As for Eddy, he was certainly doing solo shit around this time. There's a certain extremely small cult following among crate-diggers for the 12" version of his disco song "Everybody Dance". I like very short songs and very long songs, songs that defy our understanding of how time in music is supposed to work. The 12" "Everybody Dance" goes on for fucking ever, 17:44 to be precise, and if something goes on long enough the chances that it'll get weird rise. In the case of "Everybody Dance" it starts sounding like a disco take on Terry Riley's underrated "Shri Camel". I am particularly interested in the hypnotic, not to say hypnagogic, uses of the deep disco groove, either version of Dinosaur's "Kiss Me Again", either Patrick Cowley mix (the more common mix or the finished "True" mix) of "Hills of Katmandu", and the 12" of Everybody Dance deserves a place alongside those titans of the disco 12".
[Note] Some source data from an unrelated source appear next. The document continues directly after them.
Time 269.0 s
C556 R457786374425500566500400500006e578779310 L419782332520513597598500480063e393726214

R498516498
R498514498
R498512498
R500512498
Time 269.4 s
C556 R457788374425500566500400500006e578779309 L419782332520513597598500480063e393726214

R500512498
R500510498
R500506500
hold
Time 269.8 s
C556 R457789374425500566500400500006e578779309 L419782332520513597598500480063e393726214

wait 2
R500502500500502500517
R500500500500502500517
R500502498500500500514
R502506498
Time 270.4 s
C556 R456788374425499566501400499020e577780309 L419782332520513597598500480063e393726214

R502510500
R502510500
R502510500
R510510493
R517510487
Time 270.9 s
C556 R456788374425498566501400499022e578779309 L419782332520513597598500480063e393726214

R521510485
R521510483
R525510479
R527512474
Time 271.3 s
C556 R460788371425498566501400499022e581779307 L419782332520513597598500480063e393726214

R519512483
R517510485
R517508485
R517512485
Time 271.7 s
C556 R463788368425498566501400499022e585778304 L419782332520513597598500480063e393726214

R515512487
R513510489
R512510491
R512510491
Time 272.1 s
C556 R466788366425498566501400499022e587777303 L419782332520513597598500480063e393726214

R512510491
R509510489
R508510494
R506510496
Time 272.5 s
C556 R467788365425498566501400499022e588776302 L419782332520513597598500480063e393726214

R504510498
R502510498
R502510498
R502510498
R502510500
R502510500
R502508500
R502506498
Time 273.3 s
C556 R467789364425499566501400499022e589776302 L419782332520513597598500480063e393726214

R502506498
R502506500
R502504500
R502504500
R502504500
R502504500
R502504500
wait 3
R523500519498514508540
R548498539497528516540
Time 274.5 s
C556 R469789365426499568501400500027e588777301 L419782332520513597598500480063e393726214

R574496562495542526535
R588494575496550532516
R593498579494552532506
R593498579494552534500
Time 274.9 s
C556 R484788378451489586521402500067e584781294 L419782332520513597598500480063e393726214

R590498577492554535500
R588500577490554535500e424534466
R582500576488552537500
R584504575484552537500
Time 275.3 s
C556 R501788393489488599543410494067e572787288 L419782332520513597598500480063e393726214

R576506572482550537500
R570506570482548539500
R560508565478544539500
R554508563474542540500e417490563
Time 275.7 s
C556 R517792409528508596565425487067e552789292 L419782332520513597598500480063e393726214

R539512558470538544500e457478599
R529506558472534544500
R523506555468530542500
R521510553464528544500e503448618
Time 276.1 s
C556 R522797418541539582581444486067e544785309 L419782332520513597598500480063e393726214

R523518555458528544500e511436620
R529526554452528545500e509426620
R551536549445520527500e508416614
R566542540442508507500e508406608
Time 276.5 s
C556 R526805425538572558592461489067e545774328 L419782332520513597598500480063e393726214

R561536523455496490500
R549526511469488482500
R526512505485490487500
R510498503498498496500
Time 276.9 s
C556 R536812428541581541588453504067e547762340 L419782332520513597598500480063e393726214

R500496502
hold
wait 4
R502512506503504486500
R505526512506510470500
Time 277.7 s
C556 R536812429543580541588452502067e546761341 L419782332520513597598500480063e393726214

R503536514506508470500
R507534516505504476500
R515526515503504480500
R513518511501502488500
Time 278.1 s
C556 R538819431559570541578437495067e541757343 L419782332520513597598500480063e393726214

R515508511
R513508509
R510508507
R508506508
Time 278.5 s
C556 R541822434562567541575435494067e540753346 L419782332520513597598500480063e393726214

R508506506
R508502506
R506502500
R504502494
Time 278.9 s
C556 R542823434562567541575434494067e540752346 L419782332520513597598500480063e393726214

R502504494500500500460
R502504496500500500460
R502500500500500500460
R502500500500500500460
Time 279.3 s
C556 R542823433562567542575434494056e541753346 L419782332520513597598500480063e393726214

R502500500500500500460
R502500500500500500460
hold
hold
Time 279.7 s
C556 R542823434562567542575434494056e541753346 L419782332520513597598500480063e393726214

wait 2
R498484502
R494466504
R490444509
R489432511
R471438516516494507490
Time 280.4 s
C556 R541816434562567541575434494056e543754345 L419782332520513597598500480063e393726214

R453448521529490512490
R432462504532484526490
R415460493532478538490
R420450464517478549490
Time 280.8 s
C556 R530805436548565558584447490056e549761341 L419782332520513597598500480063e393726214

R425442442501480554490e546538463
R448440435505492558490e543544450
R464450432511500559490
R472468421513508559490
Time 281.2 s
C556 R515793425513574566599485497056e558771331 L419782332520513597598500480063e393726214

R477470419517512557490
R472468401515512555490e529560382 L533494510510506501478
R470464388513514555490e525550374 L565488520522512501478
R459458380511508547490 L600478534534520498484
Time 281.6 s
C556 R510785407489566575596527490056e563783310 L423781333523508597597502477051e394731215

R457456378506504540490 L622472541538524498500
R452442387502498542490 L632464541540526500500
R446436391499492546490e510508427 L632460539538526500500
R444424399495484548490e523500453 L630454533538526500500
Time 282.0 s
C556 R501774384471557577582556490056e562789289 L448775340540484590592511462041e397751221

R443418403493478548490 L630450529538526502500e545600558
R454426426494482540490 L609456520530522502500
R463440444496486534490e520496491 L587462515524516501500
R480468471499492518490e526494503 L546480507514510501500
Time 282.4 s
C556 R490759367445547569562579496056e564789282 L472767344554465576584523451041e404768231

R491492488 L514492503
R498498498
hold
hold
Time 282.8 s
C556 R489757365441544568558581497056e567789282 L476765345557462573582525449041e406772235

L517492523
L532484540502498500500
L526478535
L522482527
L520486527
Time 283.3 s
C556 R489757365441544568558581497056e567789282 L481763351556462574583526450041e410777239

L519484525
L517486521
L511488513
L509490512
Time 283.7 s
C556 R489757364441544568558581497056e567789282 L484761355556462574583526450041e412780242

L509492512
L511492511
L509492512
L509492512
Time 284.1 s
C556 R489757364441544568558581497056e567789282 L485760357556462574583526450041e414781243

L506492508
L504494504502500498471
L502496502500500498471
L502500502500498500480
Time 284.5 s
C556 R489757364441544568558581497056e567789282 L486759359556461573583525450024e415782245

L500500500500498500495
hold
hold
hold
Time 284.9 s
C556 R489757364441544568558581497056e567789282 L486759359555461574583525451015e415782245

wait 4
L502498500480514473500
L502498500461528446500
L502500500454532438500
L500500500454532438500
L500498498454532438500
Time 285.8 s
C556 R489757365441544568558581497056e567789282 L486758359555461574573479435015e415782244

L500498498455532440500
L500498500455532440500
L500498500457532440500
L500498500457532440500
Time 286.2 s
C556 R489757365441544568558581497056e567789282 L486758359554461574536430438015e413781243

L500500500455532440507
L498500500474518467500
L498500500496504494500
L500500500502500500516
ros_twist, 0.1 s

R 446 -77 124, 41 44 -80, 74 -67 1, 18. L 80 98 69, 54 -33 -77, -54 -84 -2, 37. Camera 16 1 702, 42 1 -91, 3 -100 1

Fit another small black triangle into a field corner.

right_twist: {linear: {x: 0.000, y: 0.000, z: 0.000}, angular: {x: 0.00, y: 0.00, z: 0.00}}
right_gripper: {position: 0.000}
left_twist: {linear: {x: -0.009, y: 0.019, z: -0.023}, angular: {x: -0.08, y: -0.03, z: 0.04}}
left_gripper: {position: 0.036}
He's had a long career since, mostly unknown to me. He's a big name in the soca field, which is a genre I respect a lot and don't much know shit about. The only soca track of his I have is a track called "Ice Cream" by someone named "Duke" from 1994. (Compare and contrast: the amazing late-period hot blues track "Ice Cream" by Captain John Handy, not to be confused with the better known third stream jazz musician John Handy, whose two-track album I enjoy much better in the 7" edits; see also "Ice Cream To God" by the little-known early '80s post-punk band "Kitchen and the Plastic Spooons, note the three o's; the fantastic 2013 alt-R&B record "Ice Cream Everyday" by Amel Larrieux; "Ice Cream For Crow" by Captain Beefheart; John Baker's radiophonic jazz soundtrack to "The Ice Cream Man", a sadly now-lost episode of the 1960s British television series Vendetta; The Melvins covering the Butthole Surfers' "Graveyard" in Chicago for the AV Club next to a truck giving out free ice cream to the little ones; the Tornadoes' Joe Meek-goes-Bo-Diddley deep cut "The Ice Cream Man"; Nick Didkovsky's hour-long commissioned composition "Ice Cream Time"). Wikipedia's one-paragraph summary of Grant's life's work feels compelled to mention that he pioneered the genre "ringbang", which is a genre I have literally never heard of before now. This is either a testament to the ways in which the musical knowledge of even an obsessed autodidact like me can be limited, the infinite horizons of discovery stretching out in all directions, or possibly the equally infinite ability of humanity to invent genres no reasonable person could possibly actually give a shit about. I like Grant a lot, so I'll assume the former.